I really like the stories from individuals here who have gone to coin stores and found them empty of gold.  That's the kind of stuff I like to hear.  Not articles from kitco or KWN, which is all gold all the time.
I completely agree with all of this.  The thing that most has me ready to run out and buy gold and silver with both hands is the degree of physical tightness in the retail market in the US as evidenced by lack of supply and blown out premiums (as high as I have ever seen them), as well as the rest of the world's buying spree.
One of the things I was waiting for was a breakdown between the paper price and the actual, physical price.   Even here we might note that the premium on well-respected funds like PHYS and  PSLV are negative(!) while the premium on actual physical is quite positive.
This indicates to me that people are preferring the real stuff over all abstractions - a bird in the  hand is worth more to people than one in the bush - even ones as well run and tied to a trustworthy custodian like the Sprott funds.
Now, all of this could be over in a few days or weeks as people calm down and prices normalize, but it shows that with even a slight amount of increased buying pressure the physical network in the US can be completely tapped out.  The only thing that could remedy that would be much higher prices which might convince a few folks to begin parting with their stashed metals.
All said, a disconnect between the paper and physical markets is one of the signs I have been waiting for for a long time.  This might be it, but it's not severe enough for me to say "this is it!!" However, it is most decidedly a very interesting development.

I visited the local Bank of Nova Scotia branch (Scotiamocatta) on my lunch hour to do a small bullion purchase and see how things were going. The staff at the counter reported that they have been unbelievably busy with bullion sales of late, lots of people coming in wanting gold bars and other products, some of which they do not have and cannot fill the orders. This is quite startling as it is not the normal way things are in that branch. They cannot give lead time on delivery (none is ever kept on hand and has to be ordered in). The last time I bought it took about 5 weeks to actually receive it. Premiums paid were 1.20 per oz + a $6.00 flat processessing fee.

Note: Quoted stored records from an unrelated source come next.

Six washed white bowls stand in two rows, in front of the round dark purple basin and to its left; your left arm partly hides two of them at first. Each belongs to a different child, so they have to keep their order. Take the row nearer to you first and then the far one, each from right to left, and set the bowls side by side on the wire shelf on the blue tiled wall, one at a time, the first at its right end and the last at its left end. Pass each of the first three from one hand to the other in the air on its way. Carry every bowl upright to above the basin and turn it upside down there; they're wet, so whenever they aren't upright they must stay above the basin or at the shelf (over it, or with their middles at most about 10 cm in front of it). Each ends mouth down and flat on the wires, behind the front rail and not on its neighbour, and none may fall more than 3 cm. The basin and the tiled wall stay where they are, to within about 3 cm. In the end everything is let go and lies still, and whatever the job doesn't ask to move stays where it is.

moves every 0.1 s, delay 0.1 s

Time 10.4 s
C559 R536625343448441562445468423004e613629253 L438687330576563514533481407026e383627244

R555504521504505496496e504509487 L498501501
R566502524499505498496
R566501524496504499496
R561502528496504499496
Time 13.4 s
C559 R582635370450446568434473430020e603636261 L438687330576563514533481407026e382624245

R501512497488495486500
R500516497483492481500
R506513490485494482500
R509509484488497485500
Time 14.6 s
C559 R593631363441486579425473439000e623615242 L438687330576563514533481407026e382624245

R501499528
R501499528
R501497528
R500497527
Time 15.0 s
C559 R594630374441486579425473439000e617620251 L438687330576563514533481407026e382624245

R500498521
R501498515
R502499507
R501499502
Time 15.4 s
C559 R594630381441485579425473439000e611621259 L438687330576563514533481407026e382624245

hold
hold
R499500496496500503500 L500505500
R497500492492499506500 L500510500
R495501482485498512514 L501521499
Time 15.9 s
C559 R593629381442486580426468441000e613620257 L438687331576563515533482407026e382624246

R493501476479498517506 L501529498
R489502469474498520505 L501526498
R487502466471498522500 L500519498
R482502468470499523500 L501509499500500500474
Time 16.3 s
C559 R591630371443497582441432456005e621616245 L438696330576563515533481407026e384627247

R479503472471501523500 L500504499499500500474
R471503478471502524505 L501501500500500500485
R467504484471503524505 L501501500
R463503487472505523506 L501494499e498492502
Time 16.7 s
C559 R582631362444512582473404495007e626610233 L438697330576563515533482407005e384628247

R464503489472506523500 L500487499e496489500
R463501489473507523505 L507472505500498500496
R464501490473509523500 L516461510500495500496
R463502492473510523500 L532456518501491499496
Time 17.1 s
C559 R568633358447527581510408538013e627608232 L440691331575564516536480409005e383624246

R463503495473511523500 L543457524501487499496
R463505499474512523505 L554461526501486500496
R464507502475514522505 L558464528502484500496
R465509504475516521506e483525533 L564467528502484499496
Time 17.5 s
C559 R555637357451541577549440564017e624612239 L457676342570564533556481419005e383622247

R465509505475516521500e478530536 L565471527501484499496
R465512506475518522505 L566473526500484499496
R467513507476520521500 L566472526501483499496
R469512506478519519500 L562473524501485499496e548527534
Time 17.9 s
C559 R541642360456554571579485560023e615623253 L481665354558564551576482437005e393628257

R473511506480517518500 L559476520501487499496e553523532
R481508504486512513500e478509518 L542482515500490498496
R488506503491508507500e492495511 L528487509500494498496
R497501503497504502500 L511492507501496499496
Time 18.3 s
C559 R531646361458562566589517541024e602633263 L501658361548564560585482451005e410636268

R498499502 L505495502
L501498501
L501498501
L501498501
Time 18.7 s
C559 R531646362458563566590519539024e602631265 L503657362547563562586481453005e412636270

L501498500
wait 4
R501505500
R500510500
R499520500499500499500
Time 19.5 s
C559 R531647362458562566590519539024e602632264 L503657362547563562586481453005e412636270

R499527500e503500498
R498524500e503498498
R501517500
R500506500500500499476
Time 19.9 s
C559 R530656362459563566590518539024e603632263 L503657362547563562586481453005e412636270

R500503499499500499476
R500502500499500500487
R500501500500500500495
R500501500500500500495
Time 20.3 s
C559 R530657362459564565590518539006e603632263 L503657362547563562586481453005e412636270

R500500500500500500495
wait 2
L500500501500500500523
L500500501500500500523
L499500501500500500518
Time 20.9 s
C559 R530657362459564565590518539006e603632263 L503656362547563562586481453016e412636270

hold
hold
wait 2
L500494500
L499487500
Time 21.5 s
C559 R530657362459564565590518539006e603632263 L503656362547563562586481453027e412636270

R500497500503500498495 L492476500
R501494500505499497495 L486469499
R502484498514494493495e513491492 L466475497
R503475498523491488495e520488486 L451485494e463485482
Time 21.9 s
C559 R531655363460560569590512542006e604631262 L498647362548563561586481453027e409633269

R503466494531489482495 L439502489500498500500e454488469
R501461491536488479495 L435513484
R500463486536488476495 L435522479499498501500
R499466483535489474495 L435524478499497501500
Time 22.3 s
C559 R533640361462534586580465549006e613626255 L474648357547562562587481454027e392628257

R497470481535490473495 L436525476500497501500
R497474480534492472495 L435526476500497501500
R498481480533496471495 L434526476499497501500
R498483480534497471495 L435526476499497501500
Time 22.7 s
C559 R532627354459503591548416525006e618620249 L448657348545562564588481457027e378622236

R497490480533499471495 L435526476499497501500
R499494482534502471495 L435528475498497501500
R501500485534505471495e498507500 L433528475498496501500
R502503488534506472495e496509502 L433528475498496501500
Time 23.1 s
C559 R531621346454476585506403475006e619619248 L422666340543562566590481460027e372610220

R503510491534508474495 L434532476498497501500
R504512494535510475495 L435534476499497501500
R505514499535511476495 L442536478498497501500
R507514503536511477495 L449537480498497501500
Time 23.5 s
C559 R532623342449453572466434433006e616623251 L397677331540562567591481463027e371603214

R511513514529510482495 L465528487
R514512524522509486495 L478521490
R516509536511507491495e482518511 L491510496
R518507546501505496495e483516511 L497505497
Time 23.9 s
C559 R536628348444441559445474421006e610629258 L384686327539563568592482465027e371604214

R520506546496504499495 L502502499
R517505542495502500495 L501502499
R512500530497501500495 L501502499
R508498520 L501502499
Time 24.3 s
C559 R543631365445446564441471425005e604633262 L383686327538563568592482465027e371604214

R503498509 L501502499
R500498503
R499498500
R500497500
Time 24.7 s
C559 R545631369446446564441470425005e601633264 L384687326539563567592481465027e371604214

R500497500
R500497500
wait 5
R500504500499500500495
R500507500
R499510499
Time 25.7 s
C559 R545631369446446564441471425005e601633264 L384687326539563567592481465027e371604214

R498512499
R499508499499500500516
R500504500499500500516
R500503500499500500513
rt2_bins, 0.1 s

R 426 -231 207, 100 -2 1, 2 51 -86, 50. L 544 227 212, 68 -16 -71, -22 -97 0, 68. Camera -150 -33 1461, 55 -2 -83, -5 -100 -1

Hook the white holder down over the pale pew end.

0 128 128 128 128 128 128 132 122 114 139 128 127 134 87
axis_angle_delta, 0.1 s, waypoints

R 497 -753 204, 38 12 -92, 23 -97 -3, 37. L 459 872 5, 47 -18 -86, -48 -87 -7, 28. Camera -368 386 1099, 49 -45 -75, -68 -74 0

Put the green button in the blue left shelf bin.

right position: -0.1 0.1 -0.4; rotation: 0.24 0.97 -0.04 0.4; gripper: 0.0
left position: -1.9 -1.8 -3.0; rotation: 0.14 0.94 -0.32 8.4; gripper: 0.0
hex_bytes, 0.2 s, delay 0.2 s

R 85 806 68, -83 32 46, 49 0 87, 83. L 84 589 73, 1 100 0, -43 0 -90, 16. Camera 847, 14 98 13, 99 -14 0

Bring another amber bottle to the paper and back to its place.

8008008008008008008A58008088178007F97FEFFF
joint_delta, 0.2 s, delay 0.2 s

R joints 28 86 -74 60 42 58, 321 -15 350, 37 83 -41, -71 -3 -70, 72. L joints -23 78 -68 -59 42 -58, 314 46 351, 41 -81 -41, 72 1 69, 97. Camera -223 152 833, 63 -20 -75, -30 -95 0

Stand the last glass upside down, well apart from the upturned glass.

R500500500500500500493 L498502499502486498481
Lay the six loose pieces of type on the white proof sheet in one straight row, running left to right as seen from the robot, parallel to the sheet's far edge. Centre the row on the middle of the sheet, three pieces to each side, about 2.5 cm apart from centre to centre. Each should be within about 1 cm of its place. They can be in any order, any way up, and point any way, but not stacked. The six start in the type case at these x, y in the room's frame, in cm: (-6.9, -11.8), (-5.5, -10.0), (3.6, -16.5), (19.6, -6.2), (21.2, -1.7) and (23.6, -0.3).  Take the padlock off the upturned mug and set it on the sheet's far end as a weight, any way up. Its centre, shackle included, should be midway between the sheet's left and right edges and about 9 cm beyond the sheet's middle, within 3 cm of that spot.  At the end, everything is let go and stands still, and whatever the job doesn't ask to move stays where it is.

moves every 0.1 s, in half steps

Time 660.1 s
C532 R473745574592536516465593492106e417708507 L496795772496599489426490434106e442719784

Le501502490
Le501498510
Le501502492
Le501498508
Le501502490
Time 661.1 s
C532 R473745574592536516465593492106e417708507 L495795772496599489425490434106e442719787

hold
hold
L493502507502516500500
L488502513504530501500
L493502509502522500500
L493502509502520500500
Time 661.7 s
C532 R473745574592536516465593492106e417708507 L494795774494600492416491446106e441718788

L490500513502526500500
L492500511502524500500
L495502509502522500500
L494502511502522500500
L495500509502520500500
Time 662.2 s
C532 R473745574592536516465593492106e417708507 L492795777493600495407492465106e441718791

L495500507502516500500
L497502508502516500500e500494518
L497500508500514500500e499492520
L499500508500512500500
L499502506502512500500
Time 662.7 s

I also have to pay exchange as the prices are all quoted in USD. At least I can take solace that the CAD is higher than it historically has been…It is really interesting to see how people on the street are reacting…that is going to be my real barometer - not what gets reported in the news.

That was on silver bullion, so the premium would amount to about 5% by my calculation.

Today - local coin shop owner stated that he's never see it like this before (seem to remember comments like this at the local PDW shop over the past several months).  He's not selling "anything that doesn't come in the door first", and little is coming in.  Best estimate on delivery of existing orders is ~5 weeks, and he is not taking any new orders at this time.  He mentioned that some dealers are going ahead and buying from other dealers (bypassing the mints?) to cover their existing orders (as a way to limit exposure to possible volatility).   

My coin dealer happily sold me silver eagles on Monday for spot + $3/coin premium.  I had to wait two days.  Today he's had to raise his SAE premium to $6.50/coin and told one customer, "This is insane.  You might consider waiting until the premiums go back down."